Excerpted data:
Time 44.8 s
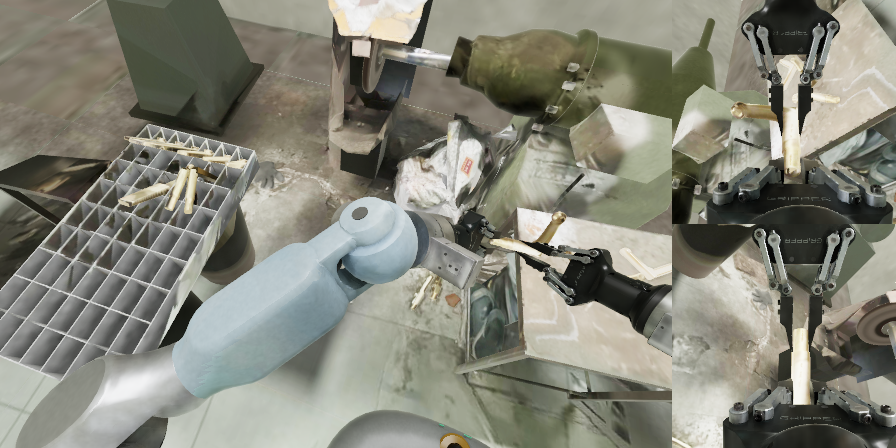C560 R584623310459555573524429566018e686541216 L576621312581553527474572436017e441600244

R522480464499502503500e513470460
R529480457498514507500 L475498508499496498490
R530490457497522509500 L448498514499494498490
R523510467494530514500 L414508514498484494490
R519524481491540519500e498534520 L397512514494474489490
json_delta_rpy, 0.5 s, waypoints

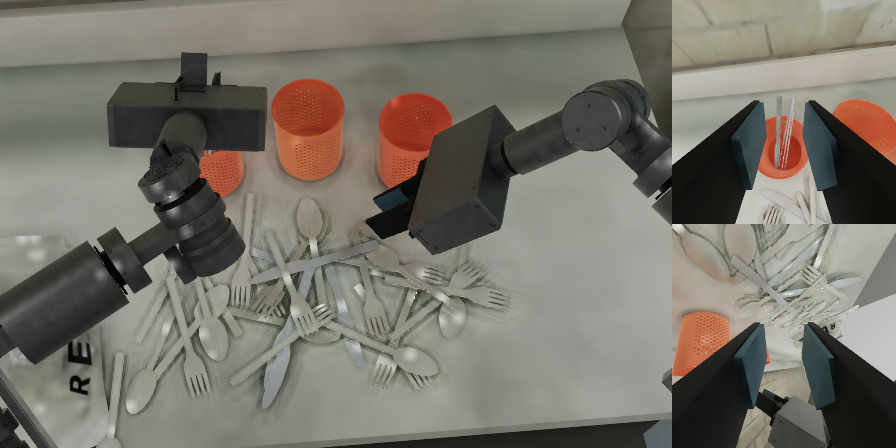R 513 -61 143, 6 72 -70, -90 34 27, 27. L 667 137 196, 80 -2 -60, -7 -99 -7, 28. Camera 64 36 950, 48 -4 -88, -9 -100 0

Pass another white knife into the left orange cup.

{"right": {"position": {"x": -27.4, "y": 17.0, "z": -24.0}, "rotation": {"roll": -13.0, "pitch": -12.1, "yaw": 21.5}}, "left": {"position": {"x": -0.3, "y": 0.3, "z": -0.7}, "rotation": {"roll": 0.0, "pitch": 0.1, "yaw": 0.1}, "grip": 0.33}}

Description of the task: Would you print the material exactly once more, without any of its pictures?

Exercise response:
Time 44.8 s
C560 R584623310459555573524429566018e686541216 L576621312581553527474572436017e441600244

R522480464499502503500e513470460
R529480457498514507500 L475498508499496498490
R530490457497522509500 L448498514499494498490
R523510467494530514500 L414508514498484494490
R519524481491540519500e498534520 L397512514494474489490
json_delta_rpy, 0.5 s, waypoints

R 513 -61 143, 6 72 -70, -90 34 27, 27. L 667 137 196, 80 -2 -60, -7 -99 -7, 28. Camera 64 36 950, 48 -4 -88, -9 -100 0

Pass another white knife into the left orange cup.

{"right": {"position": {"x": -27.4, "y": 17.0, "z": -24.0}, "rotation": {"roll": -13.0, "pitch": -12.1, "yaw": 21.5}}, "left": {"position": {"x": -0.3, "y": 0.3, "z": -0.7}, "rotation": {"roll": 0.0, "pitch": 0.1, "yaw": 0.1}, "grip": 0.33}}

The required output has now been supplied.